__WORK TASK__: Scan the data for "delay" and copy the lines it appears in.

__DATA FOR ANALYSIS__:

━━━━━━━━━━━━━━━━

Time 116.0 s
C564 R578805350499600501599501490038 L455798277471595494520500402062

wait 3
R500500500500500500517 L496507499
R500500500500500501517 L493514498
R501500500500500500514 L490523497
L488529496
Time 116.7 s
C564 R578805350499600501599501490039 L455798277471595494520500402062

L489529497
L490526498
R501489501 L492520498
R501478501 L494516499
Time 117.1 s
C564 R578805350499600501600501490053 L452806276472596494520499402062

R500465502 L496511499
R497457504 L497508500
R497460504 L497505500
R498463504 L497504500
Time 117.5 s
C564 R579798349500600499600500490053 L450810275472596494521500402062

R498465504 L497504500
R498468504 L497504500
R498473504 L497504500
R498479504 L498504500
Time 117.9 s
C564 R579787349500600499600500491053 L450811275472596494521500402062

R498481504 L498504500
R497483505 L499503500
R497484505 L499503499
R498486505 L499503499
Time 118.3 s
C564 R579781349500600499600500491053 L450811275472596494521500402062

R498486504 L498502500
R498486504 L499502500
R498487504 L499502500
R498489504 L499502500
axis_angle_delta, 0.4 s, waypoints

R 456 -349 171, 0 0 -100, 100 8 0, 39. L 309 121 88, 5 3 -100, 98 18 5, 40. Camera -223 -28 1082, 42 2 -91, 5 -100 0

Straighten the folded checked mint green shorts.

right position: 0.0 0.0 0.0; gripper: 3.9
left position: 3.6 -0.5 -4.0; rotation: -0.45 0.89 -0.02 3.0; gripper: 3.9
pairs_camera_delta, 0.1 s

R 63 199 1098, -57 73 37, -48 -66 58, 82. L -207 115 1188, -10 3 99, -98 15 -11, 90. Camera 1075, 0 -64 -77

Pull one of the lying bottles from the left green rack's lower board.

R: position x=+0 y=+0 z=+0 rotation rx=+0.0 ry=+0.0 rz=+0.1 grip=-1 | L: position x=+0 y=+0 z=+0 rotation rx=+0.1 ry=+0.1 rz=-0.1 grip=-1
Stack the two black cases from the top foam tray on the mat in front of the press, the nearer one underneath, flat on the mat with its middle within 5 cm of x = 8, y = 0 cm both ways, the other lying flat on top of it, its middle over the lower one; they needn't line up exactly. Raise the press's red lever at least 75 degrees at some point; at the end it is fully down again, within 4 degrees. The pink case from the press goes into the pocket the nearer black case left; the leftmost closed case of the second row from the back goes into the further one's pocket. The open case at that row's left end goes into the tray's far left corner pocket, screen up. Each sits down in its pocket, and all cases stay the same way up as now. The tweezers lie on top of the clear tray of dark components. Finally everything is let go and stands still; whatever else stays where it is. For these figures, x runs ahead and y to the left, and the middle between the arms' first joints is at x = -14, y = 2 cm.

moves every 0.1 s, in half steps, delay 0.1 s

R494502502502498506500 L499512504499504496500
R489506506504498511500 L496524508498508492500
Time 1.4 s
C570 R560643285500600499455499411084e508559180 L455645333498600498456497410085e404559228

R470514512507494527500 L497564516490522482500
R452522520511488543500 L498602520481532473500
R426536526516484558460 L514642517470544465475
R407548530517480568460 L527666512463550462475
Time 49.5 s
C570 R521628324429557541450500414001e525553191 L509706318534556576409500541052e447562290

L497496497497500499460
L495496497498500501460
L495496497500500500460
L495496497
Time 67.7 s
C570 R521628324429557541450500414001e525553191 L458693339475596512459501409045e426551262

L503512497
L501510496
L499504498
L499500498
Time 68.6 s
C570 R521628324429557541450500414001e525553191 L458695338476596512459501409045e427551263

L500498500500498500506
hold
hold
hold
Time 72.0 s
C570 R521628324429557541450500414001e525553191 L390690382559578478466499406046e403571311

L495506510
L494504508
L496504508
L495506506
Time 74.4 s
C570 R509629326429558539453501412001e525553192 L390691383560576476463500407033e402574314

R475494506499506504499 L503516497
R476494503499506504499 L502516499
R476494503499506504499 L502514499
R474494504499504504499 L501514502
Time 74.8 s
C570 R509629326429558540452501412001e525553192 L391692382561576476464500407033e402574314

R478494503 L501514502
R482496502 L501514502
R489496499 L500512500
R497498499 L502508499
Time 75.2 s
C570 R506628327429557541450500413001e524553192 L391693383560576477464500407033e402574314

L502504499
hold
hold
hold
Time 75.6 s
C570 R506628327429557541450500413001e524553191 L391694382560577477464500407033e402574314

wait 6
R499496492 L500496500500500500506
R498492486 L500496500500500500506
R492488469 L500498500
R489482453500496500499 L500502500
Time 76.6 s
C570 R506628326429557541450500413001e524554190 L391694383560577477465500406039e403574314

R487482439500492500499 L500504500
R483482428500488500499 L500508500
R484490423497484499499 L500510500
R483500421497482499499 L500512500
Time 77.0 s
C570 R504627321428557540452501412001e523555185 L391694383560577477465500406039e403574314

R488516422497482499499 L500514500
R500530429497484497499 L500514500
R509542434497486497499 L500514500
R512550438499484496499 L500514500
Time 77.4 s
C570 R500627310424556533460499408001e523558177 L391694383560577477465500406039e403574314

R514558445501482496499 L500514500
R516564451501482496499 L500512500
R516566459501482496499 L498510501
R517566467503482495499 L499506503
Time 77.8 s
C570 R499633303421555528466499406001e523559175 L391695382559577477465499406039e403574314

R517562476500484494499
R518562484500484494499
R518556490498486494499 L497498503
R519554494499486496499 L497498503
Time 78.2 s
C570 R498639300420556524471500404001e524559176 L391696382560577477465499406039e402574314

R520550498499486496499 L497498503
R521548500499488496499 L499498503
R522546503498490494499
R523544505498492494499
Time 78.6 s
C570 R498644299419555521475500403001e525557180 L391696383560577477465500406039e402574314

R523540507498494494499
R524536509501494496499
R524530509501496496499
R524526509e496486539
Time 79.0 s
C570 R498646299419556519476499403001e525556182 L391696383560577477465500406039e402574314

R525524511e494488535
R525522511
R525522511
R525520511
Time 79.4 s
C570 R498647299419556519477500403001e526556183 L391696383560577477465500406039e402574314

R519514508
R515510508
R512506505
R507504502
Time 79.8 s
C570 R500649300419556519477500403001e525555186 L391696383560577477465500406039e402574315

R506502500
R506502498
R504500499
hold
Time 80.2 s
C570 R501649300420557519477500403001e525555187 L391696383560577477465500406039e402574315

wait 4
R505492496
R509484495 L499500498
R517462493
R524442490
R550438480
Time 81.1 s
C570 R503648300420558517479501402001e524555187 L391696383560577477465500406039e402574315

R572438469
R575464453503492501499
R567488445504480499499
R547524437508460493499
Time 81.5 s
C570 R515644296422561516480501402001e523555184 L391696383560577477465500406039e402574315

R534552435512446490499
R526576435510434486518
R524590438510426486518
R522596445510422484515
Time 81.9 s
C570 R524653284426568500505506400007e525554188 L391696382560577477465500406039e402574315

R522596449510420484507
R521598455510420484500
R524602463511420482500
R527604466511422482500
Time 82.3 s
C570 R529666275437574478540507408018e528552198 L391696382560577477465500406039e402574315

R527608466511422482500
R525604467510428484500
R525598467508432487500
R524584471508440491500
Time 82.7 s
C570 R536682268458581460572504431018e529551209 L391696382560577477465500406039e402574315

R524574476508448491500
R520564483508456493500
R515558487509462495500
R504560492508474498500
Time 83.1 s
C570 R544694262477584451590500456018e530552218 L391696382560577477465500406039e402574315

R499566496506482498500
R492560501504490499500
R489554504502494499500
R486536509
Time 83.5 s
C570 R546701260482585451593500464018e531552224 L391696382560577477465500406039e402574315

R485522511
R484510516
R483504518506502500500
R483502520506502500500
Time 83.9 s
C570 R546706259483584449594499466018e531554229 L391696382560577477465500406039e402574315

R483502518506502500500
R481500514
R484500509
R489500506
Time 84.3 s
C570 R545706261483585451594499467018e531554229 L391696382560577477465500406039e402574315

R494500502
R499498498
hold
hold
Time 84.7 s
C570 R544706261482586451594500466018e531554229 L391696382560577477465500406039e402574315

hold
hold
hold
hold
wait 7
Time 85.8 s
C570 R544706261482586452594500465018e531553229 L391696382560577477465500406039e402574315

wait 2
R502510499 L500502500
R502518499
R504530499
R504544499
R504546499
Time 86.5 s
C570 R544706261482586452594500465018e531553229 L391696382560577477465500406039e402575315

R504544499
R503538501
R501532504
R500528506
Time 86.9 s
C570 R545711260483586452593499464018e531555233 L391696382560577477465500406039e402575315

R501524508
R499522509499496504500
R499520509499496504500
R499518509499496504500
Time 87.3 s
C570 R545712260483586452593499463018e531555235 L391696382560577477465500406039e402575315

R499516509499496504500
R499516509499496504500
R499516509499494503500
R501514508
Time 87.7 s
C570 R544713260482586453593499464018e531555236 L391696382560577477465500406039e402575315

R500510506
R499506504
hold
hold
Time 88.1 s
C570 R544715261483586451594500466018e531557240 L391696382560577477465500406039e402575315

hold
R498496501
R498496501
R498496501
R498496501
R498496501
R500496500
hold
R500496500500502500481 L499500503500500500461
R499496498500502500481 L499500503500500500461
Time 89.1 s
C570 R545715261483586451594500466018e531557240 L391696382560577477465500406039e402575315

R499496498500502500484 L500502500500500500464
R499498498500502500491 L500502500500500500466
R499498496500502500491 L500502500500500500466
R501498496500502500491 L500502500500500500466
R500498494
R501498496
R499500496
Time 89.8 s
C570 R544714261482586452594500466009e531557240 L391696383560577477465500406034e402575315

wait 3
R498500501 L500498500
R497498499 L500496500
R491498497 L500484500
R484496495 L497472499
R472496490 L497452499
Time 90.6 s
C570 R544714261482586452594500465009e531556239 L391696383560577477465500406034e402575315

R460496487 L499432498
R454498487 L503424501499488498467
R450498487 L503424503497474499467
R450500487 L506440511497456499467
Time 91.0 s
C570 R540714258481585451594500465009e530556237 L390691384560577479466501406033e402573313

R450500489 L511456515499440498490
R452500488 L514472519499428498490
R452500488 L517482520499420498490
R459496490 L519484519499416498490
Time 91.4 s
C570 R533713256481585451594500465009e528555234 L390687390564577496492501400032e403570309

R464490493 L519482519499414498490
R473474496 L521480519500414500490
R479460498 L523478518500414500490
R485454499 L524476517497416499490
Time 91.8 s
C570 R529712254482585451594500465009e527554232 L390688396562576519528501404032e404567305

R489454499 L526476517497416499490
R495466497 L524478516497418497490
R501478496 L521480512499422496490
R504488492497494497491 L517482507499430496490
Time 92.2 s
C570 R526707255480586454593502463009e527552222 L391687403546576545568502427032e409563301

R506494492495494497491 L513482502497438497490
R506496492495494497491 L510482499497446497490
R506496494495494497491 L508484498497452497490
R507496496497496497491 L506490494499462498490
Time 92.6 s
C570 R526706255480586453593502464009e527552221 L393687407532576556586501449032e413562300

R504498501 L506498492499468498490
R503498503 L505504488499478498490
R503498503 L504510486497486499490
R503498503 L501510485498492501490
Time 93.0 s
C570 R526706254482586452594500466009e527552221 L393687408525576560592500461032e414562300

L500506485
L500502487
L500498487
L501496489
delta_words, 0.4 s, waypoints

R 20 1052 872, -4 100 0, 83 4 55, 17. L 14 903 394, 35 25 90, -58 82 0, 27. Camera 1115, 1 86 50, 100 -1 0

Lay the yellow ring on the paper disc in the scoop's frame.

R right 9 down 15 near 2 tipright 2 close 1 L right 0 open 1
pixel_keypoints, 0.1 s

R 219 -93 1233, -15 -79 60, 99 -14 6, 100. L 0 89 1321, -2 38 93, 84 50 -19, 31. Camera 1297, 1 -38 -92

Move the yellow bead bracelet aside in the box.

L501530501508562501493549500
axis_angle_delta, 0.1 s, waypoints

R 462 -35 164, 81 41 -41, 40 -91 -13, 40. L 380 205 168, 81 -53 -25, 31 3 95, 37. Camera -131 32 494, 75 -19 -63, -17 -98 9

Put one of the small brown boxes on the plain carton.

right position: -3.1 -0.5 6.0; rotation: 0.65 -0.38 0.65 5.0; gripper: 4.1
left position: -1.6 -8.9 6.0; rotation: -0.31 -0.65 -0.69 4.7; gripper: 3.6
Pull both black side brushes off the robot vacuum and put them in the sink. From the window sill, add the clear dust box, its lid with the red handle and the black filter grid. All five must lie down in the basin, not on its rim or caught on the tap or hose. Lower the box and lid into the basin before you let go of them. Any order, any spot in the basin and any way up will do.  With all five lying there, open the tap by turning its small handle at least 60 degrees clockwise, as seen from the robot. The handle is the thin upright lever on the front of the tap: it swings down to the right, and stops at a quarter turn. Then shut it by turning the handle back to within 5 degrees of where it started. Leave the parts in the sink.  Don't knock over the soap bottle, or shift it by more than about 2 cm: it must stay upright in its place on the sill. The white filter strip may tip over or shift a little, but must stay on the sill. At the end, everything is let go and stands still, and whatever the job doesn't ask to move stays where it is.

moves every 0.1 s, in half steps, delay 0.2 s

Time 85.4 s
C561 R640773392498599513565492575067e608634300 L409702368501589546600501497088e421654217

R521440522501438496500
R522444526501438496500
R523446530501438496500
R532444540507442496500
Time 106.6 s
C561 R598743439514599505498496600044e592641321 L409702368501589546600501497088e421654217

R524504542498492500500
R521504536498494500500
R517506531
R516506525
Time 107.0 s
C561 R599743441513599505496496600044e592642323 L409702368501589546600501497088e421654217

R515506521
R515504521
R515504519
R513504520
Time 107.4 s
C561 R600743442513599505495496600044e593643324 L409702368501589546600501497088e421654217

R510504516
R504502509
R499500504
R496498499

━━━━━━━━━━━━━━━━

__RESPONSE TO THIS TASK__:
moves every 0.1 s, in half steps, delay 0.1 s
moves every 0.1 s, in half steps, delay 0.2 s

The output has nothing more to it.